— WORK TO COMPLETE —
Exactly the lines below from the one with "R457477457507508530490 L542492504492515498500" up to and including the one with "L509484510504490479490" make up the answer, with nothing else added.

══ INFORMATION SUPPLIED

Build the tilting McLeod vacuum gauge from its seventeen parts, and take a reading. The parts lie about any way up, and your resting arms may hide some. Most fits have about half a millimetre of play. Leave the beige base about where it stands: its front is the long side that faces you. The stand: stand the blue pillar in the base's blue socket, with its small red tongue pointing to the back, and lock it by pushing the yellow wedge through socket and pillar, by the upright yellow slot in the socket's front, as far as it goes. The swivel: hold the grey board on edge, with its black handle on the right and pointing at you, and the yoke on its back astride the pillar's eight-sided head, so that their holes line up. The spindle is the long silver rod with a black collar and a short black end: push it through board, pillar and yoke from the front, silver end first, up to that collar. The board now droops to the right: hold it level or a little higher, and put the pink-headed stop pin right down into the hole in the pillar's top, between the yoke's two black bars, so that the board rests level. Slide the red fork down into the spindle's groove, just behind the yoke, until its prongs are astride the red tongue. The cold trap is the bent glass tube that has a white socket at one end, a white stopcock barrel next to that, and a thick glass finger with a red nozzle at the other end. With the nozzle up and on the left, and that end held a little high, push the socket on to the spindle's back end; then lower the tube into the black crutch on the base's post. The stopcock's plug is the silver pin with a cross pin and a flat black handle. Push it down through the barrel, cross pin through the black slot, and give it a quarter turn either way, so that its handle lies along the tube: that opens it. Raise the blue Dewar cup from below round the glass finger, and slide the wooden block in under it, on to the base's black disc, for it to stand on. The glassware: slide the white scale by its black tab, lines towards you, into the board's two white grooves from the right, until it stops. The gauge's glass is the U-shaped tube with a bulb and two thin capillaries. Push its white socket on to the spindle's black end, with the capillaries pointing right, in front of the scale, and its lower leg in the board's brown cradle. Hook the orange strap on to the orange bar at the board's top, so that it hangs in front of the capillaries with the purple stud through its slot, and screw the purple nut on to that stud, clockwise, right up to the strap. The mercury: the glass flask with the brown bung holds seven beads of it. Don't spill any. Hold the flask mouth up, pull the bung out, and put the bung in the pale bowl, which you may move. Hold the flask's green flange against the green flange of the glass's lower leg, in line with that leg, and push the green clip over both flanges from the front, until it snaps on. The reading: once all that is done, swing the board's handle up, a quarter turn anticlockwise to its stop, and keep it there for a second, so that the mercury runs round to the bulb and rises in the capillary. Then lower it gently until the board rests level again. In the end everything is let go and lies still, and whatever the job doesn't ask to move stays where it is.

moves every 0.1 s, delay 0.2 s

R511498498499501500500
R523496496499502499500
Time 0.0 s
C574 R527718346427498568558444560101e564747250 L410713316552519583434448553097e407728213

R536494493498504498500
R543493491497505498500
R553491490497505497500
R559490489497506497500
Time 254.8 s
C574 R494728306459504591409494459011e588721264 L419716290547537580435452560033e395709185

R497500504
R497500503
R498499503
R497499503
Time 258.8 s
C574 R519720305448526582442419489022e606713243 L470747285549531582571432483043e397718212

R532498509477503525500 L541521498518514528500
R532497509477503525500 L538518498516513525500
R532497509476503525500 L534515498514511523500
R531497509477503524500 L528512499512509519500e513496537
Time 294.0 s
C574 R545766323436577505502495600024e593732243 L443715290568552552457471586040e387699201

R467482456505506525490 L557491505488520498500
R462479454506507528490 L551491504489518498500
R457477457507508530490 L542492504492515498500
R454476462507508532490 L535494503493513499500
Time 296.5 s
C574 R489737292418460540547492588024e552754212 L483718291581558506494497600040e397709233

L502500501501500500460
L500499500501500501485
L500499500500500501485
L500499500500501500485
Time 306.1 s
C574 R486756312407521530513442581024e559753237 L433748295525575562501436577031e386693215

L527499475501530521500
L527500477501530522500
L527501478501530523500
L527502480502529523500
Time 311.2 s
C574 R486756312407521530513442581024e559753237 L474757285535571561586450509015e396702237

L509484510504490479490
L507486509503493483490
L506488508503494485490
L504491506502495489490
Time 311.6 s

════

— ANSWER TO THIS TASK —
R457477457507508530490 L542492504492515498500
R454476462507508532490 L535494503493513499500
Time 296.5 s
C574 R489737292418460540547492588024e552754212 L483718291581558506494497600040e397709233

L502500501501500500460
L500499500501500501485
L500499500500500501485
L500499500500501500485
Time 306.1 s
C574 R486756312407521530513442581024e559753237 L433748295525575562501436577031e386693215

L527499475501530521500
L527500477501530522500
L527501478501530523500
L527502480502529523500
Time 311.2 s
C574 R486756312407521530513442581024e559753237 L474757285535571561586450509015e396702237

L509484510504490479490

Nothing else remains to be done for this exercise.